Reciprocal functions are inverse function in the format $f(x) = \dfrac {k}{x}$ and $f(x) = \dfrac {k}{x^2}$ where $k$ is a real constant. Reciprocal functions are mainly characterised by asymptotes.

Asymptotes

Asymptotes are lines which a curve approaches but never reaches. Reciprocal functions in the form $\dfrac kx$ and $\dfrac k{x^2}$ have the asymptotes $x=0$ and $y=0$ .

Finding asymptotes

Reciprocal functions have asymptotes because fractions with a denominator of $0$ are undefined.

Example 1

Show that $x=0$ and $y=0$ are asymptotes of $y = \dfrac 2x$ .

Substitute $x=0$ into the equation.

$y= \dfrac 20$

The denominator is $0$ so this is undefined.

$\underline{x=0}$ is an asymptote.

Substitute $y=0$ into the equation.

$\begin{aligned} y&= \dfrac 2{x} \\ \\ x &= \dfrac 2{y} \\ \\ x&= \dfrac20 &\end{aligned}$

The denominator is $0$ , therefore, this is undefined.

$\underline{y=0}$ is an asymptote.

Note: If the $x$ or $y$ axis is an asymptote, there will be no $x$ and $y$ intercepts respectively.

Sketching reciprocal graphs

To sketch a reciprocal graph, there are three important features that need to be identified from a given reciprocal function, $f(x)$ : the asymptotes, the degree of the polynomial and the value of the constant $k$ .

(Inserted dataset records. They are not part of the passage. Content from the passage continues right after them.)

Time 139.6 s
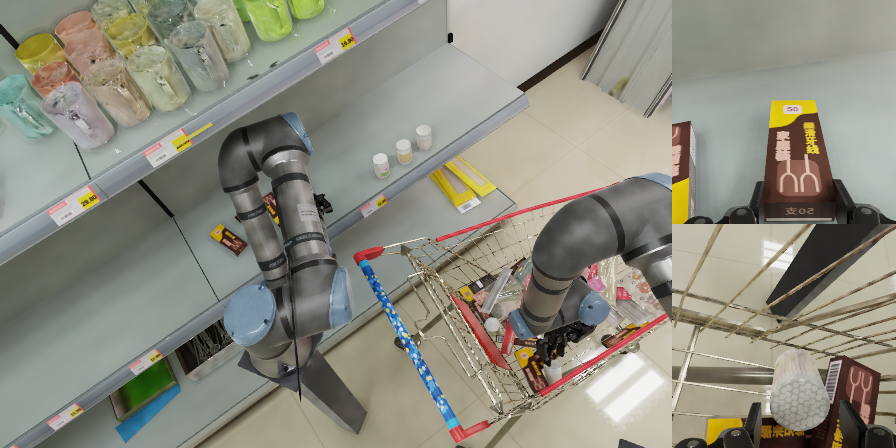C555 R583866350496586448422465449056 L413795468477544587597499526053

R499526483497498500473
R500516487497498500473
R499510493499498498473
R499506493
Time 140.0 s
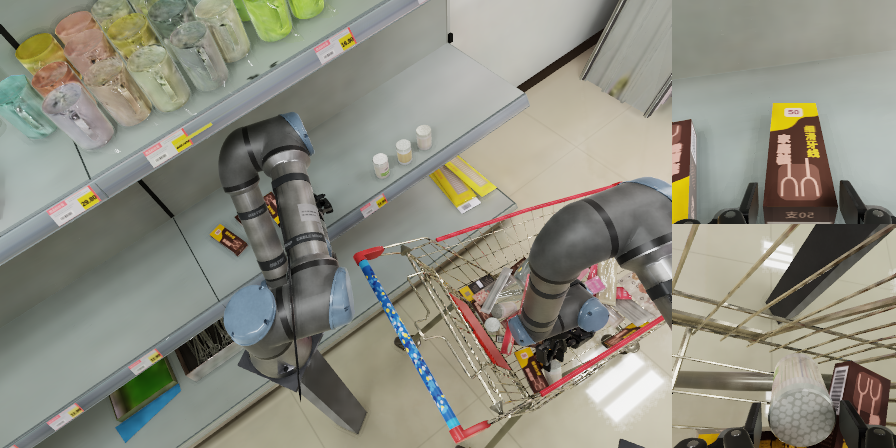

$\boxed{y=\dfrac{k}{x} \ \ and \ \ y=\dfrac{k}{x^2} }$

Procedure

$1.$	Identify the asymptotes of the reciprocal function and mark these lines on the graph.
$2.$	Find the degree of the polynomial which will either be $x^{-1}$ or ${x^{-2}}$ .
$3.$	Discern whether $k$ is positive or negative.
$4.$	For $x^{-1}$ , if $k$ is positive, the curve will be in the $1st$ and $3rd$ quadrant. If $k$ is negative, the curve will be in the $2nd$ and $4th$ quadrant.
$5.$	For $x^{-2}$ , if $k$ is positive, the curve will be in the $1st$ and $2nd$ quadrant. If $k$ is negative, the curve will be in the $3rd$ and $4th$ quadrant.

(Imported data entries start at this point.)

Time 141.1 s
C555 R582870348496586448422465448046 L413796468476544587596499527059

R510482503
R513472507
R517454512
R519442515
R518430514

Note: $x^{-1}=\dfrac 1x$ and $x^{-2}=\dfrac 1{x^2}$ .

Example 2

Sketch the curve $y= \dfrac {-3}{x^2}$ .

Identify the asymptotes.

$y= 0 \$ and $x=0$

The degree of the polynomial is $x^{-2}$ and the constant is negative. This means the curve will be in the $2nd$ and $3rd$ quadrant.

Maths; Sketching graphs; KS5 Year 12; Reciprocal graphs

Note: The dashed lines demarcate the axes. They are used for illustration; draw the axes as normal when sketching graphs.

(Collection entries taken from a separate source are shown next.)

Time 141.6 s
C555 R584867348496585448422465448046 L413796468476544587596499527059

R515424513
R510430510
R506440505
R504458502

Comparing reciprocal functions

Reciprocal functions can be sketched differently relative to each other based on the magnitude of their constant value.

Example 3

Sketch the curves $y= \dfrac 2x$ and $y = \dfrac{10}x$ on the same diagram.

Both functions have the asymptotes $y=0$ and $x=0$ . The degree of their polynomials are $x^{-1}$ and the constant values are positive. The graphs will be in the $1st$ and $3rd$ quadrant.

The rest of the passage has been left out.